Staphylococcus aureus, the most common
of bacteria, is everywhere, the doctor said,
but no one knows why or when
it will choose to establish a colony.

I try to trace back to the root cause.
After shaking hands at the funeral
I rummaged in my pockets for something
to wipe my eyes. Nothing found but
a napkin, folded so the fast-food logo wouldn’t

show. I dabbed with as much dignity
as I could, the germy paper smooth on skin,
rough on the eyes, everything connected
to everything else.

They missed the runway by three miles.

Now I am riding a distant ripple from that shock,
floating in bed, on my back, aiming the dropper
from point blank range, too close to see the drop
hurtle past the eye, splatter on my cheek.

 

3

If we ever lost the number three, then two
might be a crowd and trouble would come
in fours. Triangles would be missing

a side, two lines pointing somewhere, or nowhere.
Pythagoras would become puzzled, perhaps
unemployed with nothing to ponder, no theorem to sell.

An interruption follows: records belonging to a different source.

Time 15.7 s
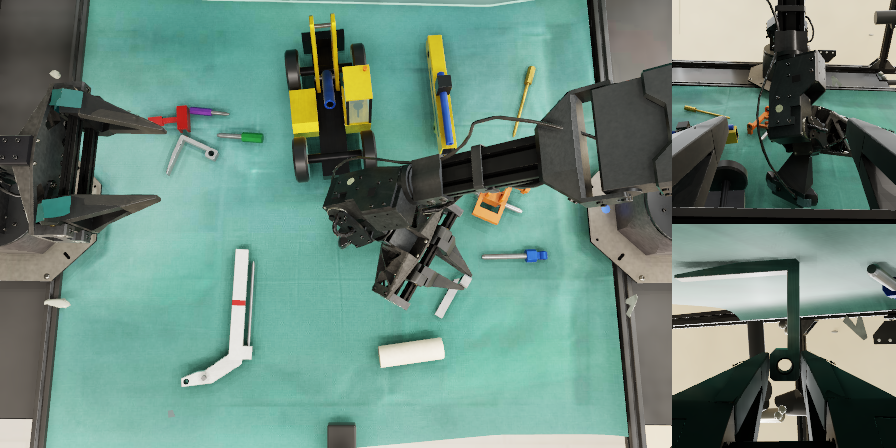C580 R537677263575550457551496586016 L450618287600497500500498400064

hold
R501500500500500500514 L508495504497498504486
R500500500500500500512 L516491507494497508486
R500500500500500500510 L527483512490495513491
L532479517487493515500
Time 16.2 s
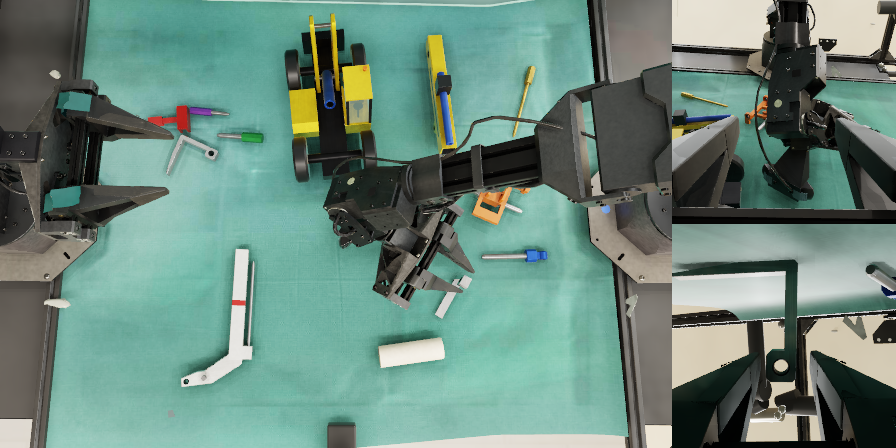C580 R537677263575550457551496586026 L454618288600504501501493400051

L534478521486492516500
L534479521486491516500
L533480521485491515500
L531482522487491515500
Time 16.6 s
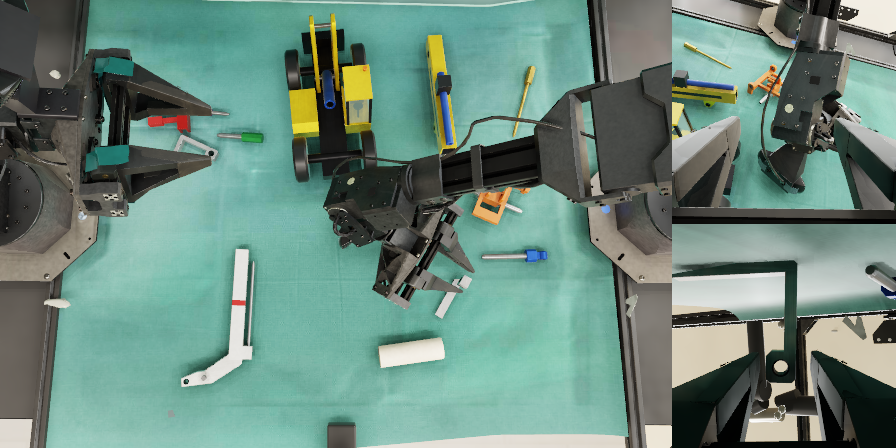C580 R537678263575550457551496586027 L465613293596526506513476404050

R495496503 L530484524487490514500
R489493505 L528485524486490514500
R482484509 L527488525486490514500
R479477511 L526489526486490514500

Secondborn children would be followed
by twins. There would be no third-party candidates,
no rebellion against the two-party system, or else

limitless candidates would lead us to anarchy.
Each century would have a gap, the missing years
absent as a lost tooth. Imagine the rise

in tricycle accident rates, as small riders, suddenly
minus a wheel, go hurtling over their handlebars.
There would be no “other woman” or “odd man out”

and with the three gone, all its multiples could not exist,
meaning that nine, twenty-seven, eighty one et cetera would disappear.
There would be no cubic feet, no cubic anything-

not even ice cubes to chill your drink. We would all miss
the third dimension, become flat people crawling on a map
of the world. And if you think that’s bad, try removing

every third line. We should pray that the most important number,
zero, will be safe, but first it will be necessary to decide which one
of the Holy Trinity we can do without.